Food Riots Erupt Worldwide

Food riots are erupting all over the world. To prevent them and to help people afford the most basic of goods, we need to understand the causes of skyrocketing food prices and correct the policies that have fueled them.

World food prices rose by 39 percent in the last year. Rice alone rose to a 19-year high in March -- an increase of 50 per cent in two weeks alone -- while the real price of wheat has hit a 28-year high.

As a result, food riots erupted in Egypt, Guinea, Haiti, Indonesia, Mauritania, Mexico, Senegal, Uzbekistan and Yemen. For the 3 billion people in the world who subsist on $2 a day or less, the leap in food prices is a killer. They spend a majority of their income on food, and when the price goes up, they can't afford to feed themselves or their families.

Analysts have pointed to some obvious causes, such as increased demand from China and India, whose economies are booming. Rising fuel and fertilizer costs, increased use of bio-fuels and climate change have all played a part.

But less obvious causes have also had a profound effect on food prices.

Over the last few decades, the United States, the World Bank and the International Monetary Fund have used their leverage to impose devastating policies on developing countries.
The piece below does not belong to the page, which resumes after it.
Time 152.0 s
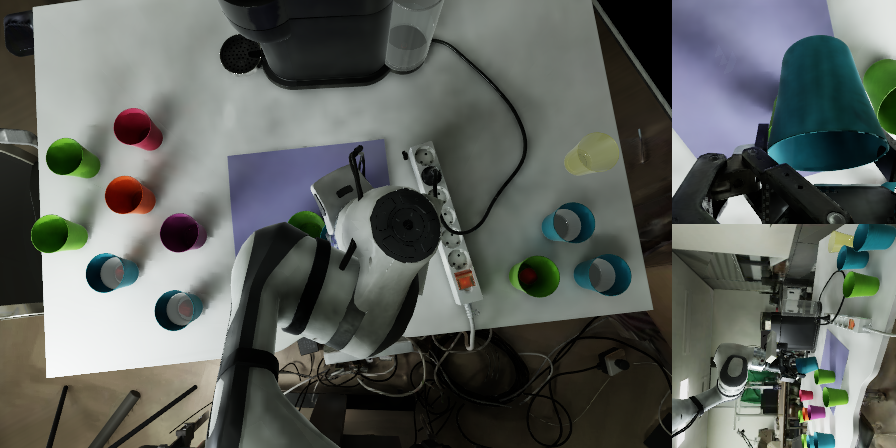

By requiring countries to open up their agriculture market to giant multinational companies, by insisting that countries dismantle their marketing boards and by persuading them to specialize in exportable cash crops such as coffee, cocoa, cotton and even flowers, they have driven the poorest countries into a downward spiral.

In the last thirty years, developing countries that used to be self-sufficient in food have turned into large food importers. Dismantling of marketing boards that kept commodities in a rolling stock to be released in event of a bad harvest, thus protecting both producers and consumers against sharp rises or drops in prices, has further worsened the situation.
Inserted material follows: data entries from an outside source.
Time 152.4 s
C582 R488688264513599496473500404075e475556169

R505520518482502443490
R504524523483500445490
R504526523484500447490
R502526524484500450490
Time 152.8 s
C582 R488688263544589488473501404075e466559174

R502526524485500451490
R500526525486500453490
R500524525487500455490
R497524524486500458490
Here's what we must do to prevent an epidemic of starvation from breaking out.

First, it is essential to have safety nets and public distribution systems put in place. Donor countries should provide more aid immediately to support government efforts in poor countries and respond to appeals from U.N. agencies, which are desperately seeking $500 million by May 1.
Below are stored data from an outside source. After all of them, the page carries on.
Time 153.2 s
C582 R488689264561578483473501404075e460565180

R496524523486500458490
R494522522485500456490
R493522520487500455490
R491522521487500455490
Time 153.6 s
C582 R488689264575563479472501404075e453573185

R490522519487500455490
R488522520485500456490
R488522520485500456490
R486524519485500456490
Second, we should help affected countries develop their agricultural sectors to feed more of their own people and decrease their dependence on food imports. We should promote production and consumption of local crops raised by small, sustainable farms instead of growing cash crops for western markets. And we should support a country's effort to manage stocks and pricing so as to limit the volatility of food prices.

To embrace these crucial policies, however, we need to stop worshipping the golden calf of the so-called free market and embrace, instead, the principle of food sovereignty. Every country and every people have a right to food that is affordable. When the market deprives them of this, it is the market that has to give.